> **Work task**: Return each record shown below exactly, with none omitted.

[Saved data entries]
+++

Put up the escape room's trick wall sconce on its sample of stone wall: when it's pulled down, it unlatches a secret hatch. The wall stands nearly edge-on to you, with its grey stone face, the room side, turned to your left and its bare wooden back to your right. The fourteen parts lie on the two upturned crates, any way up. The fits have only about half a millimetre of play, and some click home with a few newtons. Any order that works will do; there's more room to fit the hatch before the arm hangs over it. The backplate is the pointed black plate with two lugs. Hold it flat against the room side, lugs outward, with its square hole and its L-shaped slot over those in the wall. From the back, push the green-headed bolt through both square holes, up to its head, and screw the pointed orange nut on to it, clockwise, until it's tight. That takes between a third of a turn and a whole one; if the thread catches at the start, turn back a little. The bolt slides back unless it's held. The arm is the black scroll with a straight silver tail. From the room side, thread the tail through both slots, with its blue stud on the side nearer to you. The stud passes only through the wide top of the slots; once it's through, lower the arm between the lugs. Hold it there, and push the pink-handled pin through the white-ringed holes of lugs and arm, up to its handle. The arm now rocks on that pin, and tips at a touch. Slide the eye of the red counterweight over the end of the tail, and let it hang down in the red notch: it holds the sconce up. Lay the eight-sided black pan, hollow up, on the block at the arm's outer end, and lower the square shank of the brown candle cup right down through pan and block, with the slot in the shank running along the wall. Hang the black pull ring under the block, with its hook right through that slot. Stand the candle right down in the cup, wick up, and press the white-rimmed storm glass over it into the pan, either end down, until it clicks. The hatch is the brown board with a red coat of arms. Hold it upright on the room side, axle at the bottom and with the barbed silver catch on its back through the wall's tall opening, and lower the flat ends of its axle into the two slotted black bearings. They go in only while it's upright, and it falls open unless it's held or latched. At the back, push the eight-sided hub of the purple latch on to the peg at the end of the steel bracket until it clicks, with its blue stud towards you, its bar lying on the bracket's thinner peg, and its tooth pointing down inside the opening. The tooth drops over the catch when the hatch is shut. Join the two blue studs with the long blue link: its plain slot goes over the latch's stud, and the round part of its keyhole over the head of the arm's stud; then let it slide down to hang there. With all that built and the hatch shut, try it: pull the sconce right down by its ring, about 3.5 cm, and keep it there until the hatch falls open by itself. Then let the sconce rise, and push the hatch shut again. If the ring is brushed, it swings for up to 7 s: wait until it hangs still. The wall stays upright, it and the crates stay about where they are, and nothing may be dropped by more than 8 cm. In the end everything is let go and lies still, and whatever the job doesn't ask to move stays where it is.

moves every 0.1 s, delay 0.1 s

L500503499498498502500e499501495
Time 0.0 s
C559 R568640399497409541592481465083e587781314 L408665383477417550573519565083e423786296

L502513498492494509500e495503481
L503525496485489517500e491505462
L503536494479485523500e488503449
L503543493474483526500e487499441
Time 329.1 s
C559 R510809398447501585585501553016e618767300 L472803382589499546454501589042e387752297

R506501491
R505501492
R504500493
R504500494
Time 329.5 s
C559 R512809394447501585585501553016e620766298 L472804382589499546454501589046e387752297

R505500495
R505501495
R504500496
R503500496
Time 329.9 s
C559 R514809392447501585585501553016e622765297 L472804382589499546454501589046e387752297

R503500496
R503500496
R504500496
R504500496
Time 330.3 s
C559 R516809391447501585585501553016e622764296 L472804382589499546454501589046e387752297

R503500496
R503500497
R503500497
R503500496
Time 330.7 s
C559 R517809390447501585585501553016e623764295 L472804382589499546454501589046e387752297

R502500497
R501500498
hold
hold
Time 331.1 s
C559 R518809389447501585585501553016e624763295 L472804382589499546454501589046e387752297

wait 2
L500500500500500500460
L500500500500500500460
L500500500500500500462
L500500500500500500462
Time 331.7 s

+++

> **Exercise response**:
Put up the escape room's trick wall sconce on its sample of stone wall: when it's pulled down, it unlatches a secret hatch. The wall stands nearly edge-on to you, with its grey stone face, the room side, turned to your left and its bare wooden back to your right. The fourteen parts lie on the two upturned crates, any way up. The fits have only about half a millimetre of play, and some click home with a few newtons. Any order that works will do; there's more room to fit the hatch before the arm hangs over it. The backplate is the pointed black plate with two lugs. Hold it flat against the room side, lugs outward, with its square hole and its L-shaped slot over those in the wall. From the back, push the green-headed bolt through both square holes, up to its head, and screw the pointed orange nut on to it, clockwise, until it's tight. That takes between a third of a turn and a whole one; if the thread catches at the start, turn back a little. The bolt slides back unless it's held. The arm is the black scroll with a straight silver tail. From the room side, thread the tail through both slots, with its blue stud on the side nearer to you. The stud passes only through the wide top of the slots; once it's through, lower the arm between the lugs. Hold it there, and push the pink-handled pin through the white-ringed holes of lugs and arm, up to its handle. The arm now rocks on that pin, and tips at a touch. Slide the eye of the red counterweight over the end of the tail, and let it hang down in the red notch: it holds the sconce up. Lay the eight-sided black pan, hollow up, on the block at the arm's outer end, and lower the square shank of the brown candle cup right down through pan and block, with the slot in the shank running along the wall. Hang the black pull ring under the block, with its hook right through that slot. Stand the candle right down in the cup, wick up, and press the white-rimmed storm glass over it into the pan, either end down, until it clicks. The hatch is the brown board with a red coat of arms. Hold it upright on the room side, axle at the bottom and with the barbed silver catch on its back through the wall's tall opening, and lower the flat ends of its axle into the two slotted black bearings. They go in only while it's upright, and it falls open unless it's held or latched. At the back, push the eight-sided hub of the purple latch on to the peg at the end of the steel bracket until it clicks, with its blue stud towards you, its bar lying on the bracket's thinner peg, and its tooth pointing down inside the opening. The tooth drops over the catch when the hatch is shut. Join the two blue studs with the long blue link: its plain slot goes over the latch's stud, and the round part of its keyhole over the head of the arm's stud; then let it slide down to hang there. With all that built and the hatch shut, try it: pull the sconce right down by its ring, about 3.5 cm, and keep it there until the hatch falls open by itself. Then let the sconce rise, and push the hatch shut again. If the ring is brushed, it swings for up to 7 s: wait until it hangs still. The wall stays upright, it and the crates stay about where they are, and nothing may be dropped by more than 8 cm. In the end everything is let go and lies still, and whatever the job doesn't ask to move stays where it is.

moves every 0.1 s, delay 0.1 s

L500503499498498502500e499501495
Time 0.0 s
C559 R568640399497409541592481465083e587781314 L408665383477417550573519565083e423786296

L502513498492494509500e495503481
L503525496485489517500e491505462
L503536494479485523500e488503449
L503543493474483526500e487499441
Time 329.1 s
C559 R510809398447501585585501553016e618767300 L472803382589499546454501589042e387752297

R506501491
R505501492
R504500493
R504500494
Time 329.5 s
C559 R512809394447501585585501553016e620766298 L472804382589499546454501589046e387752297

R505500495
R505501495
R504500496
R503500496
Time 329.9 s
C559 R514809392447501585585501553016e622765297 L472804382589499546454501589046e387752297

R503500496
R503500496
R504500496
R504500496
Time 330.3 s
C559 R516809391447501585585501553016e622764296 L472804382589499546454501589046e387752297

R503500496
R503500497
R503500497
R503500496
Time 330.7 s
C559 R517809390447501585585501553016e623764295 L472804382589499546454501589046e387752297

R502500497
R501500498
hold
hold
Time 331.1 s
C559 R518809389447501585585501553016e624763295 L472804382589499546454501589046e387752297

wait 2
L500500500500500500460
L500500500500500500460
L500500500500500500462
L500500500500500500462
Time 331.7 s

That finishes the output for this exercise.